Cependant, si un retour à l’équilibre
budgétaire est visé à l’horizon du
quinquennat à venir, il s’agit de générer par
rapport à la situation actuelle plus de 400
milliards d’euro de réduction de dépenses
ou d’augmentation d’impôts cumulés sur la
durée du mandat. Le niveau d’endettement
de la France atteint sera alors voisin de
80% du PIB et des efforts supplémentaires
seront nécessaires pour le réduire aux
60% envisagés dans le cadre du traité de
Maastricht et réaffirmés dans l’accord de
Bruxelles de décembre 2011. Une adaptation
de notre modèle économique et social est
implicitement nécessaire et il nous paraît
primordial d’un point de vue démocratique
de débattre de ces questions lors de cette
campagne présidentielle aux risques
en son absence de faire le lit des partis
extrémistes pour la prochaine mandature.
La contribution d’un tel débat n’est pas
que politique. Les ménages conscients
de la nécessité de ces ajustements mais
sans perspectives politiques et d’idée de
l’ampleur des efforts à produire épargnent
massivement lorsqu’ils en ont la possibilité.

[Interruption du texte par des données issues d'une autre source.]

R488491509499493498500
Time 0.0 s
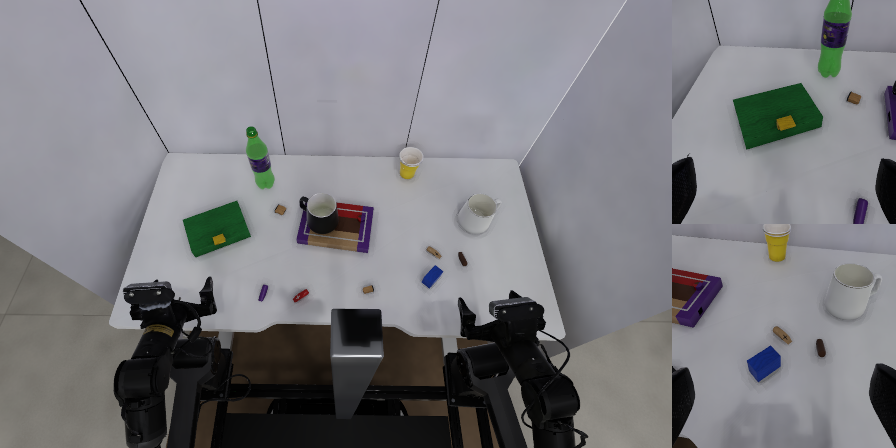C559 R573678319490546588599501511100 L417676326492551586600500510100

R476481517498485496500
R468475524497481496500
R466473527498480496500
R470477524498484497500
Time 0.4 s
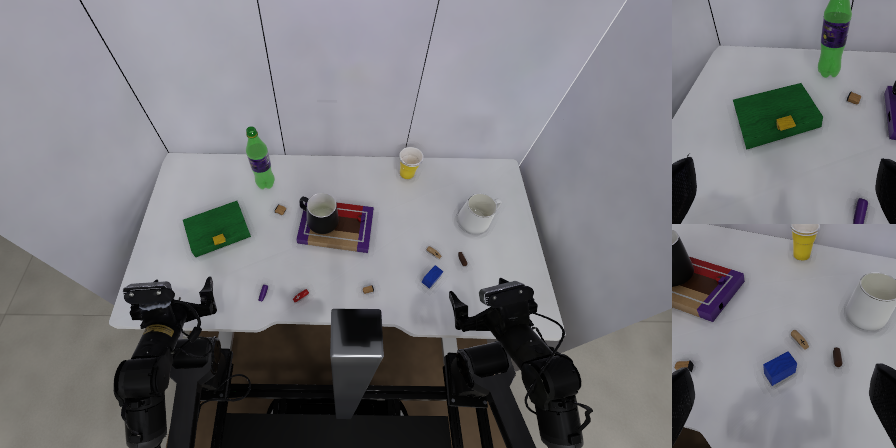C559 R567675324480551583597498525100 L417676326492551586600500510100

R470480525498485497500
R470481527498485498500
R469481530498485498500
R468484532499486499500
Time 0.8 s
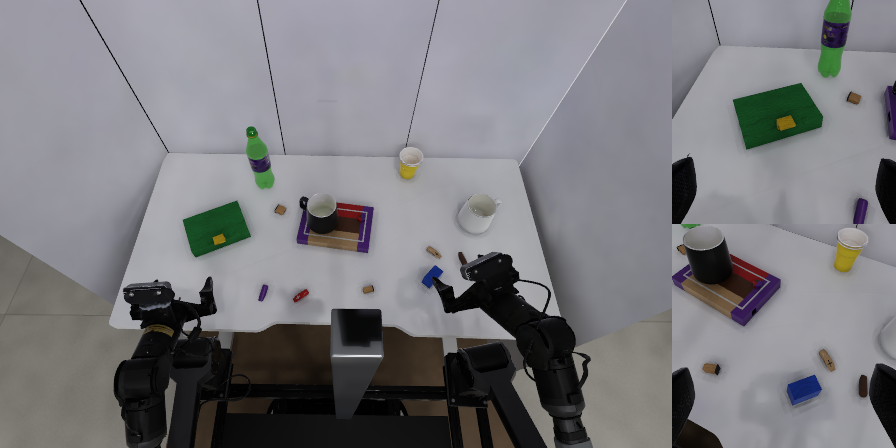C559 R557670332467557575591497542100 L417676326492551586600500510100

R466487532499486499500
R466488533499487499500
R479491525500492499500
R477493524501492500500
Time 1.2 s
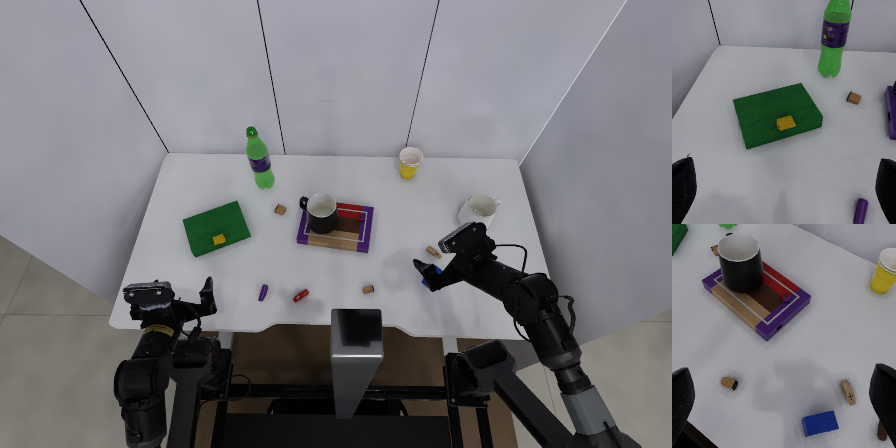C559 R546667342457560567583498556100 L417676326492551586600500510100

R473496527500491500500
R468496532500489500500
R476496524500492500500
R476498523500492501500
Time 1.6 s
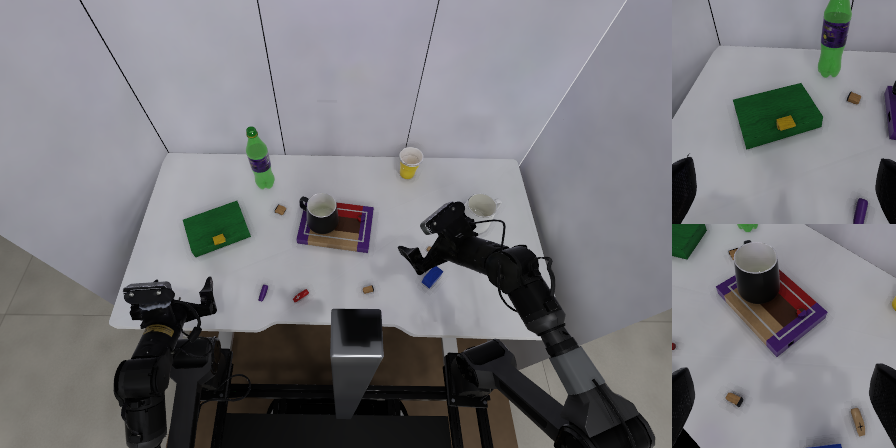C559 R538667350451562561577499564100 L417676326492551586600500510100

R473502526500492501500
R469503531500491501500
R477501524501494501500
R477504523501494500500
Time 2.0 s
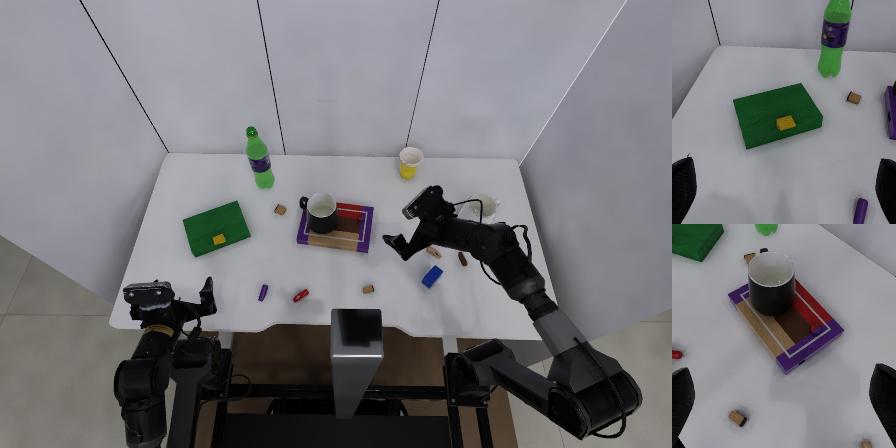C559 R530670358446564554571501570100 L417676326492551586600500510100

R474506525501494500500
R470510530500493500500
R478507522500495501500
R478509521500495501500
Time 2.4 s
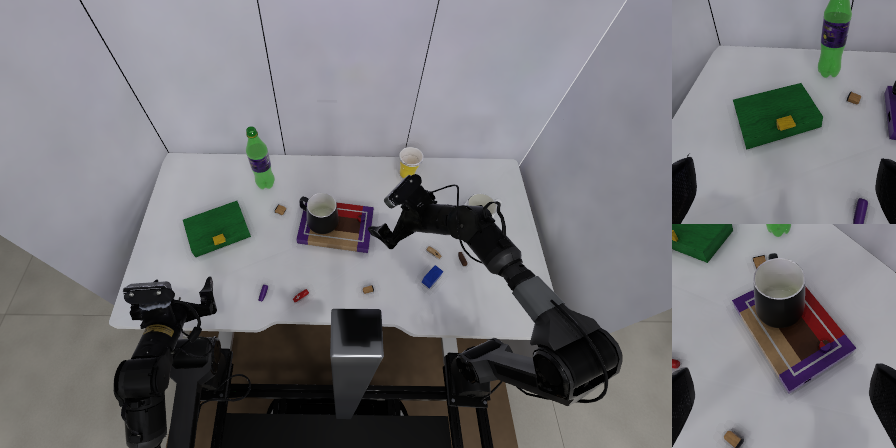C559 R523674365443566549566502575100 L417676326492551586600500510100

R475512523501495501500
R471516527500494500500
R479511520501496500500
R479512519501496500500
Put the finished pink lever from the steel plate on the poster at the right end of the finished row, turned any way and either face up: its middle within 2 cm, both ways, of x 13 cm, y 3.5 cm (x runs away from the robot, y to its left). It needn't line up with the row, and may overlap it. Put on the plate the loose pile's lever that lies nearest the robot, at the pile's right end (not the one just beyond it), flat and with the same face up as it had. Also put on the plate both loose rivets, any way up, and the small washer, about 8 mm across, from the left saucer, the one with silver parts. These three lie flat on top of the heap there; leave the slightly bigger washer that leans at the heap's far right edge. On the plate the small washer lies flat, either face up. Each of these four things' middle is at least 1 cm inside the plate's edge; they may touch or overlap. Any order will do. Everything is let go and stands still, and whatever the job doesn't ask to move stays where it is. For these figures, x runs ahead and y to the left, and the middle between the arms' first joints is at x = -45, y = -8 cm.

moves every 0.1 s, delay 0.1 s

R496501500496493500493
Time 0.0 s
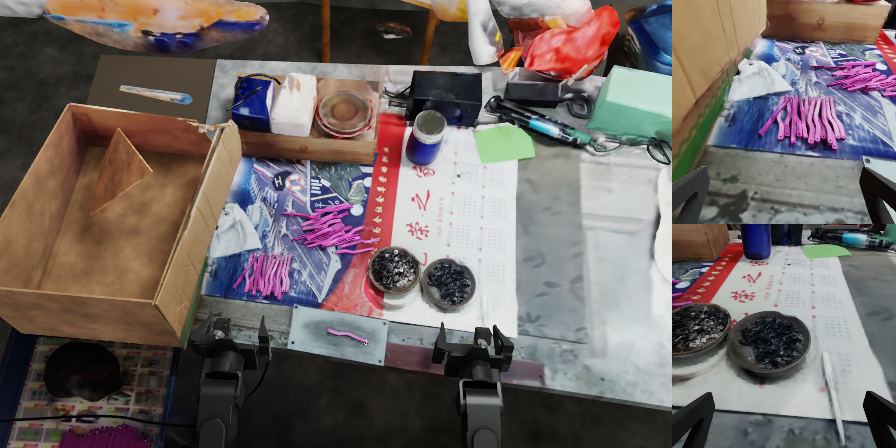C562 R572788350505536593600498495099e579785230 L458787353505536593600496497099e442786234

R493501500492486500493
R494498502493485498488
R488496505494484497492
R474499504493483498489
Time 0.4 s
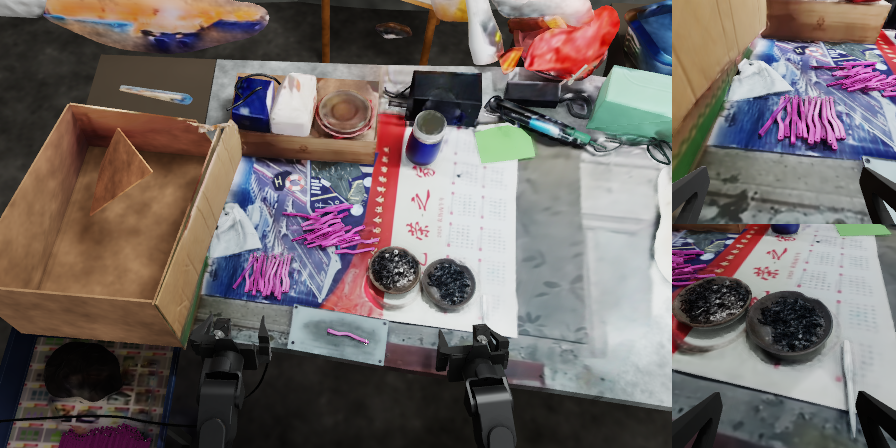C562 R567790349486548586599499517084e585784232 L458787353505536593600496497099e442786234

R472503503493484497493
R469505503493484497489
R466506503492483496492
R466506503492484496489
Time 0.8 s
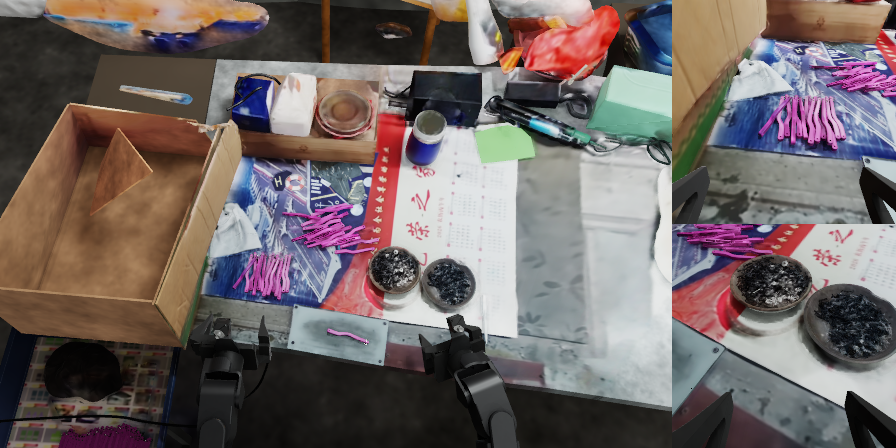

Les entreprises en situation d’incertitude
accrue réévaluent et éventuellement
décalent leurs projets.
Il est donc souhaitable de discuter des
ajustements possibles qui seront propices
au maintien d’une protection sociale
adaptée au monde d’aujourd’hui. Le rapide
tour d’horizon que nous dressons suggère
que, si dans les secteurs de la santé ou des
retraites, des réformes ont été engagées
et doivent être complètement mises en
œuvre et poursuivies, les priorités actuelles
selon nous concernent le marché du travail
au travers du système éducatif et de la
protection sociale des travailleurs. Les
principes et objectifs qui ont été mobilisés
il y a quelques décennies pour construire
le modèle social français dans ce domaine
doivent s’adapter à notre environnement
actuel. Nous sommes dans une économie
globalisée plus complexe requérant plus
de compétences en évolution rapide et
dans laquelle seront bien peu nombreux
les travailleurs qui ne connaîtront qu’un
seul employeur au cours d’une carrière
professionnelle toujours plus longue.
Sur ces deux terrains, l’EDHEC fait des
propositions. D’une part, le financement
de l’enseignement du supérieur et les
incitations à la formation continue devraient
être repensés, par le biais d’un contrat
d’enseignement supérieur impliquant
financièrement le jeune diplômé en cas de
succès professionnel et d’une modulation
des subventions à la formation en fonction
de la rémunération des travailleurs, en lieu
et place du dispositif « former ou payer ».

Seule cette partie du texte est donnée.